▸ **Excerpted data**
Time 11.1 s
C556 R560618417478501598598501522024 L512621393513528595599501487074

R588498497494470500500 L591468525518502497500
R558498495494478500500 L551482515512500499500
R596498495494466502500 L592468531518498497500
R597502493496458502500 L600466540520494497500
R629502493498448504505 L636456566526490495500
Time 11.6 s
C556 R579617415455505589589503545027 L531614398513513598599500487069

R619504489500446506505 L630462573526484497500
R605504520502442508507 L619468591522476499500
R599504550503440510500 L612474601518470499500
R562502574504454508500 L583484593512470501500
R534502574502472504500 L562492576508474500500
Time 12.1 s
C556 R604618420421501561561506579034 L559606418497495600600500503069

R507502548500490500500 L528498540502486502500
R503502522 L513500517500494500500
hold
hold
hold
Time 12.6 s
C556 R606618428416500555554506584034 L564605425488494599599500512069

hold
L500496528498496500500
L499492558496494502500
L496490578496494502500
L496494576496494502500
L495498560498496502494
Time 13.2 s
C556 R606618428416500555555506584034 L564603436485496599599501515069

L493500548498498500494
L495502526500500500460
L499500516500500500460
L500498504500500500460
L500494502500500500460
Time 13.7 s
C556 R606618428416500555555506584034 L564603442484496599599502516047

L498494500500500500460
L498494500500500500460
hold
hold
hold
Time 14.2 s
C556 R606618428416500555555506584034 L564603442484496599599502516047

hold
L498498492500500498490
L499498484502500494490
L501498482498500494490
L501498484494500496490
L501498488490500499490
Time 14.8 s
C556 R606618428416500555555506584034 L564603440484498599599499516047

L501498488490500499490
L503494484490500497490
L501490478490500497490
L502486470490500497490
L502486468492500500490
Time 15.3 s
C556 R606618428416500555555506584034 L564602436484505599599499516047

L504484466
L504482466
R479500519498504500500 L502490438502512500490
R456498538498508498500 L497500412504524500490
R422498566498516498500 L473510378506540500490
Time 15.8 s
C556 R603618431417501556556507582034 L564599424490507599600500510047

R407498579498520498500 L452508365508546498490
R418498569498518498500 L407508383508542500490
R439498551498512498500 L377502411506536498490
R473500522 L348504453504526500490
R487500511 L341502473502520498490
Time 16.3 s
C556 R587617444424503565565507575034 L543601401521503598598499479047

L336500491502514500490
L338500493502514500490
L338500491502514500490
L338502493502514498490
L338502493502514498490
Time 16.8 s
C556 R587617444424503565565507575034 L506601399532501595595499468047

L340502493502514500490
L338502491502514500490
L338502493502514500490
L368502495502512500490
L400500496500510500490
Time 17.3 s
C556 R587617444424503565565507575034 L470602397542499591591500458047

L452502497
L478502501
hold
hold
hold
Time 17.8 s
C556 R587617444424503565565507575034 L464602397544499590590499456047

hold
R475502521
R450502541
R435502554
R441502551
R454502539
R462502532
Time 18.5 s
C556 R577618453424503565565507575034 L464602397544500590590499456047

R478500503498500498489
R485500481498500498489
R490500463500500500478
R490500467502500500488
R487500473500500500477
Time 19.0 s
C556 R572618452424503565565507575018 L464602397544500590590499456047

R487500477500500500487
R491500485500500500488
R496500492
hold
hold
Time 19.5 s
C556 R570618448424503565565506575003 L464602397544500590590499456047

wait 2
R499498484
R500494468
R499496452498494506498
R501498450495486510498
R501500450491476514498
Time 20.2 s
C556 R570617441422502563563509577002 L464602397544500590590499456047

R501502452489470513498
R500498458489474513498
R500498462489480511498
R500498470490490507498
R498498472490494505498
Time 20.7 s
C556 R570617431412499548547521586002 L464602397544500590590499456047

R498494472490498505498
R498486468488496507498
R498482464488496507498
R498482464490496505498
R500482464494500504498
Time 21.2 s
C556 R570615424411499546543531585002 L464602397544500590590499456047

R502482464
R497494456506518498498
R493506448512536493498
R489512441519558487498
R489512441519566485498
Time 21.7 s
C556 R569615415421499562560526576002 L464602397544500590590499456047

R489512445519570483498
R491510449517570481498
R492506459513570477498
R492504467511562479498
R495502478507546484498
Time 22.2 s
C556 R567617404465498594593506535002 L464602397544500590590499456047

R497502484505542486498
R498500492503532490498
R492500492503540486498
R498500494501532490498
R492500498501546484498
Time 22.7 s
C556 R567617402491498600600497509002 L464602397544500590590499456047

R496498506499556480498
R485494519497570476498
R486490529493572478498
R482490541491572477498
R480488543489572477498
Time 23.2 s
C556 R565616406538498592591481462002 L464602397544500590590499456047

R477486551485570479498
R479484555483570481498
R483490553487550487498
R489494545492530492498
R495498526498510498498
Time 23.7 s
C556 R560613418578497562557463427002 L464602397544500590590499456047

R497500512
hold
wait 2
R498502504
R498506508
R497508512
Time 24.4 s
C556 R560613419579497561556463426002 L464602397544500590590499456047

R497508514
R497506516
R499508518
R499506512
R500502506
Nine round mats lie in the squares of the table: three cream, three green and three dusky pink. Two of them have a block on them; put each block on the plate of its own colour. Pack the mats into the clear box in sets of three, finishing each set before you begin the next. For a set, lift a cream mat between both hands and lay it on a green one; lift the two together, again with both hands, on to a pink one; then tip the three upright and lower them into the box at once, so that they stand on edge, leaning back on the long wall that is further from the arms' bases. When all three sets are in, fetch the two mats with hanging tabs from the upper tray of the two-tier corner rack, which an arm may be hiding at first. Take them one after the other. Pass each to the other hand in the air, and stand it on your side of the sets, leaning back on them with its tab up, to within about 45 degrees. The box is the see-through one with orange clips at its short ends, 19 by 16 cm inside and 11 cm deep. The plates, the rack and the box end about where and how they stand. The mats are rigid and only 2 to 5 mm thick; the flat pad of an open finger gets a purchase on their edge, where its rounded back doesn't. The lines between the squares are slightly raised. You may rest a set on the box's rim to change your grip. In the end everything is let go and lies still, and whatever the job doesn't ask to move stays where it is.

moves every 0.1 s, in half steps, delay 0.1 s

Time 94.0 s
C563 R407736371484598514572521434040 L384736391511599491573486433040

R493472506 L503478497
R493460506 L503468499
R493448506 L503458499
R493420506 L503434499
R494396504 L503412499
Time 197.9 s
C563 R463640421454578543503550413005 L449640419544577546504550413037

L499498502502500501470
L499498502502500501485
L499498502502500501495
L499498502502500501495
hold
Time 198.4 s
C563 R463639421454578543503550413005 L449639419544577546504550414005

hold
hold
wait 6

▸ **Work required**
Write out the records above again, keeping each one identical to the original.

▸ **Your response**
Time 11.1 s
C556 R560618417478501598598501522024 L512621393513528595599501487074

R588498497494470500500 L591468525518502497500
R558498495494478500500 L551482515512500499500
R596498495494466502500 L592468531518498497500
R597502493496458502500 L600466540520494497500
R629502493498448504505 L636456566526490495500
Time 11.6 s
C556 R579617415455505589589503545027 L531614398513513598599500487069

R619504489500446506505 L630462573526484497500
R605504520502442508507 L619468591522476499500
R599504550503440510500 L612474601518470499500
R562502574504454508500 L583484593512470501500
R534502574502472504500 L562492576508474500500
Time 12.1 s
C556 R604618420421501561561506579034 L559606418497495600600500503069

R507502548500490500500 L528498540502486502500
R503502522 L513500517500494500500
hold
hold
hold
Time 12.6 s
C556 R606618428416500555554506584034 L564605425488494599599500512069

hold
L500496528498496500500
L499492558496494502500
L496490578496494502500
L496494576496494502500
L495498560498496502494
Time 13.2 s
C556 R606618428416500555555506584034 L564603436485496599599501515069

L493500548498498500494
L495502526500500500460
L499500516500500500460
L500498504500500500460
L500494502500500500460
Time 13.7 s
C556 R606618428416500555555506584034 L564603442484496599599502516047

L498494500500500500460
L498494500500500500460
hold
hold
hold
Time 14.2 s
C556 R606618428416500555555506584034 L564603442484496599599502516047

hold
L498498492500500498490
L499498484502500494490
L501498482498500494490
L501498484494500496490
L501498488490500499490
Time 14.8 s
C556 R606618428416500555555506584034 L564603440484498599599499516047

L501498488490500499490
L503494484490500497490
L501490478490500497490
L502486470490500497490
L502486468492500500490
Time 15.3 s
C556 R606618428416500555555506584034 L564602436484505599599499516047

L504484466
L504482466
R479500519498504500500 L502490438502512500490
R456498538498508498500 L497500412504524500490
R422498566498516498500 L473510378506540500490
Time 15.8 s
C556 R603618431417501556556507582034 L564599424490507599600500510047

R407498579498520498500 L452508365508546498490
R418498569498518498500 L407508383508542500490
R439498551498512498500 L377502411506536498490
R473500522 L348504453504526500490
R487500511 L341502473502520498490
Time 16.3 s
C556 R587617444424503565565507575034 L543601401521503598598499479047

L336500491502514500490
L338500493502514500490
L338500491502514500490
L338502493502514498490
L338502493502514498490
Time 16.8 s
C556 R587617444424503565565507575034 L506601399532501595595499468047

L340502493502514500490
L338502491502514500490
L338502493502514500490
L368502495502512500490
L400500496500510500490
Time 17.3 s
C556 R587617444424503565565507575034 L470602397542499591591500458047

L452502497
L478502501
hold
hold
hold
Time 17.8 s
C556 R587617444424503565565507575034 L464602397544499590590499456047

hold
R475502521
R450502541
R435502554
R441502551
R454502539
R462502532
Time 18.5 s
C556 R577618453424503565565507575034 L464602397544500590590499456047

R478500503498500498489
R485500481498500498489
R490500463500500500478
R490500467502500500488
R487500473500500500477
Time 19.0 s
C556 R572618452424503565565507575018 L464602397544500590590499456047

R487500477500500500487
R491500485500500500488
R496500492
hold
hold
Time 19.5 s
C556 R570618448424503565565506575003 L464602397544500590590499456047

wait 2
R499498484
R500494468
R499496452498494506498
R501498450495486510498
R501500450491476514498
Time 20.2 s
C556 R570617441422502563563509577002 L464602397544500590590499456047

R501502452489470513498
R500498458489474513498
R500498462489480511498
R500498470490490507498
R498498472490494505498
Time 20.7 s
C556 R570617431412499548547521586002 L464602397544500590590499456047

R498494472490498505498
R498486468488496507498
R498482464488496507498
R498482464490496505498
R500482464494500504498
Time 21.2 s
C556 R570615424411499546543531585002 L464602397544500590590499456047

R502482464
R497494456506518498498
R493506448512536493498
R489512441519558487498
R489512441519566485498
Time 21.7 s
C556 R569615415421499562560526576002 L464602397544500590590499456047

R489512445519570483498
R491510449517570481498
R492506459513570477498
R492504467511562479498
R495502478507546484498
Time 22.2 s
C556 R567617404465498594593506535002 L464602397544500590590499456047

R497502484505542486498
R498500492503532490498
R492500492503540486498
R498500494501532490498
R492500498501546484498
Time 22.7 s
C556 R567617402491498600600497509002 L464602397544500590590499456047

R496498506499556480498
R485494519497570476498
R486490529493572478498
R482490541491572477498
R480488543489572477498
Time 23.2 s
C556 R565616406538498592591481462002 L464602397544500590590499456047

R477486551485570479498
R479484555483570481498
R483490553487550487498
R489494545492530492498
R495498526498510498498
Time 23.7 s
C556 R560613418578497562557463427002 L464602397544500590590499456047

R497500512
hold
wait 2
R498502504
R498506508
R497508512
Time 24.4 s
C556 R560613419579497561556463426002 L464602397544500590590499456047

R497508514
R497506516
R499508518
R499506512
R500502506
Nine round mats lie in the squares of the table: three cream, three green and three dusky pink. Two of them have a block on them; put each block on the plate of its own colour. Pack the mats into the clear box in sets of three, finishing each set before you begin the next. For a set, lift a cream mat between both hands and lay it on a green one; lift the two together, again with both hands, on to a pink one; then tip the three upright and lower them into the box at once, so that they stand on edge, leaning back on the long wall that is further from the arms' bases. When all three sets are in, fetch the two mats with hanging tabs from the upper tray of the two-tier corner rack, which an arm may be hiding at first. Take them one after the other. Pass each to the other hand in the air, and stand it on your side of the sets, leaning back on them with its tab up, to within about 45 degrees. The box is the see-through one with orange clips at its short ends, 19 by 16 cm inside and 11 cm deep. The plates, the rack and the box end about where and how they stand. The mats are rigid and only 2 to 5 mm thick; the flat pad of an open finger gets a purchase on their edge, where its rounded back doesn't. The lines between the squares are slightly raised. You may rest a set on the box's rim to change your grip. In the end everything is let go and lies still, and whatever the job doesn't ask to move stays where it is.

moves every 0.1 s, in half steps, delay 0.1 s

Time 94.0 s
C563 R407736371484598514572521434040 L384736391511599491573486433040

R493472506 L503478497
R493460506 L503468499
R493448506 L503458499
R493420506 L503434499
R494396504 L503412499
Time 197.9 s
C563 R463640421454578543503550413005 L449640419544577546504550413037

L499498502502500501470
L499498502502500501485
L499498502502500501495
L499498502502500501495
hold
Time 198.4 s
C563 R463639421454578543503550413005 L449639419544577546504550414005

hold
hold
wait 6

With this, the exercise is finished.